Costs, Effectiveness, Benefits, and Economics
Brian Yates, PhD
Professor
American University
Washington, District of Columbia, United States
Brian Yates, PhD
Professor
American University
Washington, District of Columbia, United States
Location: Room 301
Abstract Information: Following a quick introduction to cost-inclusive evaluation (CIE), three stories explore failure, success, and surprises happen when planning, implementing, and reporting cost-inclusive evaluations for a residential youth program, national policy revision, and consumer-operated psychological services. Participants are asked to engage in interactive meta-evaluation following each story, i.e., to discuss whether these events made the evaluations failures or successes, or some combination of both. - 45-minute presentation (Expert Lecture) - 10-minute definition, basic logic model, quick examples of Cost-Inclusive Evaluation, followed by … - 3 stories - 5-minute storytelling - 2-minute 1-question meta-analytic poll of participants: *Was this cost-inclusive evaluation a* … - failure? - success? - both (yes)? - each story segment closed with up to 5 minutes of Q&A with participants: why did you consider this a failure, a success, or something else? The three stories: 1. “That’s amazing! But what will you do your dissertation on?”, 2. Speaking truth to power by including costs, effectiveness, and benefits in Congressional testimony, and 3. You know you’re having an effect when your handouts get shredded and your slides get removed before distribution!
Relevance Statement: Including costs, and monetary as well as nonmonetary outcomes in an evaluation increases the stakes for evaluator and evaluand. Traditional approaches to evaluation, while interdisciplinary, usually balk at adding monetary measures of resources used and outcomes discovered. But much can be gained by this more complete form of evaluation, along with some surprises less common in traditional evaluation.
> The first story contrasts the enthusiasm with which program advocates and policy makers greet inclusion of costs and benefits in evaluation, with the emphasis on maintaining boundaries between cost-inclusive evaluation and one of its cousins, really rigorous research. For the evaluator in this story, initial success was met with apparent failure: a proposal for a cost-inclusive dissertation had to be dropped, an entirely new proposal written, and new resources accessed. Eventually, however, the doctorate earned in this dissertation opened doors to five decades (and counting!) of cost-inclusive evaluation in a wide variety of programs. Users of cost-inclusive evaluations, sometimes including the evaluand, often use simple and potentially simplistic rules for regulatory and funding decisions, to their eventual detriment.

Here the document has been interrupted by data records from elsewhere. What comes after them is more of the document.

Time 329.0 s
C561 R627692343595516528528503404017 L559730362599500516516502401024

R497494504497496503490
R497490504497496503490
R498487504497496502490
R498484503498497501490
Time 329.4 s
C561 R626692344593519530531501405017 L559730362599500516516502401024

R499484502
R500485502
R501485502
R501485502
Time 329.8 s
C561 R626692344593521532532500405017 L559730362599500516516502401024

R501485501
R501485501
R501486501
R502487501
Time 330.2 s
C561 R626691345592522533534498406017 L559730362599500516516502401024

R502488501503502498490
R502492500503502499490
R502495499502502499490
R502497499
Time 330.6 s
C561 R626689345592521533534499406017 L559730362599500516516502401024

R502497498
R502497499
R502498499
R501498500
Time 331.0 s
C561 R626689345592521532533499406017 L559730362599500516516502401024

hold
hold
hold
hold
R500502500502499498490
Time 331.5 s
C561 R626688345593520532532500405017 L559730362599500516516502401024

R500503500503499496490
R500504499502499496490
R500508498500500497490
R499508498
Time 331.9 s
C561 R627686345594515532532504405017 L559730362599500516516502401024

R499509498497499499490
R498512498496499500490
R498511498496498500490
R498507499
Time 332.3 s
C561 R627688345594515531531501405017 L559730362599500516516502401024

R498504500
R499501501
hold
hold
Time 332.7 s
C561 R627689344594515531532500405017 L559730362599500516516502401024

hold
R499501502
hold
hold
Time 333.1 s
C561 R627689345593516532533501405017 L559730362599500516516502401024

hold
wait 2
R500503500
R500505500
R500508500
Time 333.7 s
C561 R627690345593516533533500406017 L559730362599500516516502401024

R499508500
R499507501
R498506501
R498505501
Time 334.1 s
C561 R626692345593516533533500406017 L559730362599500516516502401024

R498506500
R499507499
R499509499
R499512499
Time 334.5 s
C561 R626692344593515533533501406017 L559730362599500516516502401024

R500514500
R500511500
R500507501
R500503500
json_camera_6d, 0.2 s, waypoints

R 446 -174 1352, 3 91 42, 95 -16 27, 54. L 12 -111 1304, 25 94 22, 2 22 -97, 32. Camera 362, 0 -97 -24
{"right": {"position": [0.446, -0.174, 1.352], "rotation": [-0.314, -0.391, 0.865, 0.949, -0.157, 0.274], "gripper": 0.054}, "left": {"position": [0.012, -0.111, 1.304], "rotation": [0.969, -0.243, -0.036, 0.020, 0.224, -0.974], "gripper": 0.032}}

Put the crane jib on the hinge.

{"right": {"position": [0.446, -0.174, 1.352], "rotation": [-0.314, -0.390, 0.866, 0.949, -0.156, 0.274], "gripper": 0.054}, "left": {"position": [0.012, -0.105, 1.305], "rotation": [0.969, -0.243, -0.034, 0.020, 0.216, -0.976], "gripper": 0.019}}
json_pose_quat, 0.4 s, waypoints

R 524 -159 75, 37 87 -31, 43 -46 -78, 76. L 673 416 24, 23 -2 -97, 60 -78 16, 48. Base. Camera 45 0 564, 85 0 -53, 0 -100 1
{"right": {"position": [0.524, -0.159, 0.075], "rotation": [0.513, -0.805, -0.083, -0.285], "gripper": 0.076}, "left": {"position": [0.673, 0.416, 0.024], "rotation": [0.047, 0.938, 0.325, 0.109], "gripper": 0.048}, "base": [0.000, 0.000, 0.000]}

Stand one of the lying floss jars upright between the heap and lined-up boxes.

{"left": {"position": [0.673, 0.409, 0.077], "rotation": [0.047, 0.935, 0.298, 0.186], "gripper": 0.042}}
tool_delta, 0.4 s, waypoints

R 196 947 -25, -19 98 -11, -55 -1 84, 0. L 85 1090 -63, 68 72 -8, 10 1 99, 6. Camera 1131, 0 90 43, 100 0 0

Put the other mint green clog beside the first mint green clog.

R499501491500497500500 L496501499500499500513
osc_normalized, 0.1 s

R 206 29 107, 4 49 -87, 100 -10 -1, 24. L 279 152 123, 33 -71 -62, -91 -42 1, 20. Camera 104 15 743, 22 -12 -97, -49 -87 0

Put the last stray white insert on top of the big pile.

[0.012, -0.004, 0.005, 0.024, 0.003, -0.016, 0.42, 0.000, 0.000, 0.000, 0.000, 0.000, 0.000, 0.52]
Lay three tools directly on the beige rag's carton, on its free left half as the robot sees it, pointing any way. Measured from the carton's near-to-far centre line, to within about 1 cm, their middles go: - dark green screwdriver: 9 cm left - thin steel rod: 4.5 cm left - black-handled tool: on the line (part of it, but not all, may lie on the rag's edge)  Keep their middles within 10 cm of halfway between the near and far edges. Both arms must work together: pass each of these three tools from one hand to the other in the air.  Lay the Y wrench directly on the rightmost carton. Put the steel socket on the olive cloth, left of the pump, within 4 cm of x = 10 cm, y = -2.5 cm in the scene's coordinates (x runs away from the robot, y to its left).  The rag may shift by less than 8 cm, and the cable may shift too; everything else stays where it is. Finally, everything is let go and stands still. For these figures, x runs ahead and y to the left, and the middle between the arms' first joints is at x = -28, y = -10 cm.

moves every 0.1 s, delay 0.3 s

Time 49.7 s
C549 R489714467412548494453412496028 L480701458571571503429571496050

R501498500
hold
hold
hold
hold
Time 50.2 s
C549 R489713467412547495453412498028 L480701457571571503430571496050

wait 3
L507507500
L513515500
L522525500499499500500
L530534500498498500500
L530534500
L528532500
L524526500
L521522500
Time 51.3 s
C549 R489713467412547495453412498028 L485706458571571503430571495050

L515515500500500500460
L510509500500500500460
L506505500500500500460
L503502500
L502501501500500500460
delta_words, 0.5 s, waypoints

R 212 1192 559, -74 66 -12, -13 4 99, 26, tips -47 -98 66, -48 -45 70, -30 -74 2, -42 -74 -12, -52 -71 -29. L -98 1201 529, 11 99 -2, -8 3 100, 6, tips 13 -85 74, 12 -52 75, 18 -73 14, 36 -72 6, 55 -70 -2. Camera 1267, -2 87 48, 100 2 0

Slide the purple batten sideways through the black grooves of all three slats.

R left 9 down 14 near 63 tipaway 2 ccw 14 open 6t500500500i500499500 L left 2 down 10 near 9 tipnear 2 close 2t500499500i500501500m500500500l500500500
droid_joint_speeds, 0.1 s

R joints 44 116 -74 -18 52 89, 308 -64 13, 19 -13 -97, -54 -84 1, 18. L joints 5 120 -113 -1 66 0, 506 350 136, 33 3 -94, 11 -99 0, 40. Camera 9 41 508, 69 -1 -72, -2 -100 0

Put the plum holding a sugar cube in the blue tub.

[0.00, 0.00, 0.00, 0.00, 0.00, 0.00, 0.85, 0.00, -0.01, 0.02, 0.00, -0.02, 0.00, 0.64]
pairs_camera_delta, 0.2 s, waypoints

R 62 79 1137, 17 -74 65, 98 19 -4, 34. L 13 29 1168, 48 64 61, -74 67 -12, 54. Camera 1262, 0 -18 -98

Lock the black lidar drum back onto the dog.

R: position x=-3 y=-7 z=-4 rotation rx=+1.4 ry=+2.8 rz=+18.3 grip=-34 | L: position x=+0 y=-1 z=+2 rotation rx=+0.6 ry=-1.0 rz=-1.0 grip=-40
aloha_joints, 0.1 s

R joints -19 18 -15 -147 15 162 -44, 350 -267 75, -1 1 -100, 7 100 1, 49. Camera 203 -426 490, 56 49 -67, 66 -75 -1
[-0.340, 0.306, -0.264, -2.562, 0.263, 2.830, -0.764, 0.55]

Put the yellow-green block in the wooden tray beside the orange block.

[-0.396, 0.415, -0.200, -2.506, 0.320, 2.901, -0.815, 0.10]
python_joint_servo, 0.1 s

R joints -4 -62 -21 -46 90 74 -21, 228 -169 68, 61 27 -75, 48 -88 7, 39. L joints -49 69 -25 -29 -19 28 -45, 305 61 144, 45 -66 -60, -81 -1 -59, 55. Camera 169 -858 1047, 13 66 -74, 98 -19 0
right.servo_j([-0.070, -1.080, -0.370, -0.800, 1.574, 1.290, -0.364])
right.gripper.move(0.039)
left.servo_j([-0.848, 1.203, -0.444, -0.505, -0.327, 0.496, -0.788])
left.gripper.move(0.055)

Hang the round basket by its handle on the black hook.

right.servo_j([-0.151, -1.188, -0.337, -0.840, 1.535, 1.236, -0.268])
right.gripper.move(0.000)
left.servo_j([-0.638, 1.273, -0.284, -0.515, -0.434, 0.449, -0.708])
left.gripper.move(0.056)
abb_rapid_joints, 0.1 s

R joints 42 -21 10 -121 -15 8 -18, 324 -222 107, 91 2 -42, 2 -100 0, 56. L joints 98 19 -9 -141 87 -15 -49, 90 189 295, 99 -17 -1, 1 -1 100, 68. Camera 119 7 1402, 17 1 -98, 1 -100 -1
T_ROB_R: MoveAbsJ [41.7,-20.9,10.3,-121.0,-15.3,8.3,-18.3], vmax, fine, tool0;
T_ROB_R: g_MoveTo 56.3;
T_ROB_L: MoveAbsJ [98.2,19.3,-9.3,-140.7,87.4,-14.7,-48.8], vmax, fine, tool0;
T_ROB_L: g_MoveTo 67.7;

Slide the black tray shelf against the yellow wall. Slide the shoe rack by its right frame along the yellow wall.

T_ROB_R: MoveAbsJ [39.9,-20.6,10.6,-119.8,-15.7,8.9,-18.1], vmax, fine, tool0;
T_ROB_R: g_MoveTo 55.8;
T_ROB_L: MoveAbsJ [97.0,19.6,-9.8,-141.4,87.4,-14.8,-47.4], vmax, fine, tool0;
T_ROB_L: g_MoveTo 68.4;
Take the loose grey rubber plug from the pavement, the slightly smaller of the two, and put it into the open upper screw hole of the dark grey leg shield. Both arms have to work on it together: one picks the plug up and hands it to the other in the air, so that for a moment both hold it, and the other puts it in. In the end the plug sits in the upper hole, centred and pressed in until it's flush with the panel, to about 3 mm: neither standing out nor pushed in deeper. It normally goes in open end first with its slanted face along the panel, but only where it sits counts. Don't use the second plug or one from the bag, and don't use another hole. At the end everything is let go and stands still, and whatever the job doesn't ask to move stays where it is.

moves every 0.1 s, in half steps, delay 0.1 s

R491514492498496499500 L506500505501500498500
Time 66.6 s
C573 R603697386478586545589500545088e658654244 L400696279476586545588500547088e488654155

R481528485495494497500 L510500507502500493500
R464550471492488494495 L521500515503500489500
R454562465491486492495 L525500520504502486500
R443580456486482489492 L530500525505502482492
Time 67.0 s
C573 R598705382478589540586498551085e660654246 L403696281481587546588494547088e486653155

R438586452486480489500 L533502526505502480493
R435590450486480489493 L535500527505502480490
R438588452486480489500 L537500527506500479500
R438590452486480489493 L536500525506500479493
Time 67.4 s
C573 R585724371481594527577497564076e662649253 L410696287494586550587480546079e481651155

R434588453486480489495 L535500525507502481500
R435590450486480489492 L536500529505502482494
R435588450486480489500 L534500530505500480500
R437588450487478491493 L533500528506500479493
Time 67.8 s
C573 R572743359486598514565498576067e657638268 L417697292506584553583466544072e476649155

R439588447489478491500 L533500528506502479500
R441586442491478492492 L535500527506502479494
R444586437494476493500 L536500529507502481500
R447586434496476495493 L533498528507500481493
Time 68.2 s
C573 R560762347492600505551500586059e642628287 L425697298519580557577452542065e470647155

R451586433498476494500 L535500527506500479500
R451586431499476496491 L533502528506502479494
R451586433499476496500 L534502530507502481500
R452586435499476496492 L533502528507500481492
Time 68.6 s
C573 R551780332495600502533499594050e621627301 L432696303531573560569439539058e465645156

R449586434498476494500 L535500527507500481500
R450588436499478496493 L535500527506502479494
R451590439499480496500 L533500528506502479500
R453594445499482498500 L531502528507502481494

> The second story illustrates how cost-inclusive evaluation findings can be used by program advocates to overturn policy that prevents competition in the marketplace of health services. For some advocates, and most policy makers, this seemed to be a successful application of findings from cost-inclusive evaluations that allowed less costly providers (Clinical Psychology Ph.D.s) to receive independent reimbursement for services that proved as effective and beneficial as services provided by psychiatrist M.Ds. The result fueled decades of growth in the less expensive health service, more recently challenged with similar evidence-based arguments from equally effective and even less costly providers, i.e., MAs in Counseling Psychology in addition to Masters in Psychiatric Social Work. The immediacy and apparent validity of judgements in cost-inclusive evaluations can obscure nuance and contextual specificity of evaluation findings. This can result in burying the evaluation, defunding the program, or both.
> The third story illustrates the danger with which findings of cost-inclusive evaluation are often regarded; threats so severe that even tentative, interim findings judged unfavorable to evaluands may be repressed to the point of destroying data visualizations of findings. A funder unexpectedly dropped in on a meeting of researchers and consumers in the midst of a four-year eight-site evaluation of adding consumer-operated services to traditional mental health services. Initial findings of the cost-inclusive evaluation were not particularly favorable, but were couched in multiple qualifications. Nonetheless, handouts from the cost-inclusive evaluation were gathered for disposal by the principal investigator of the entire multi-site evaluation. The cost-inclusive evaluation clearly had an impact, even early in the evaluation. Judging whether it was a failure or a success, or both, promises to bring insight into participants’ definition of evaluation, its uses, its dangers, and its future.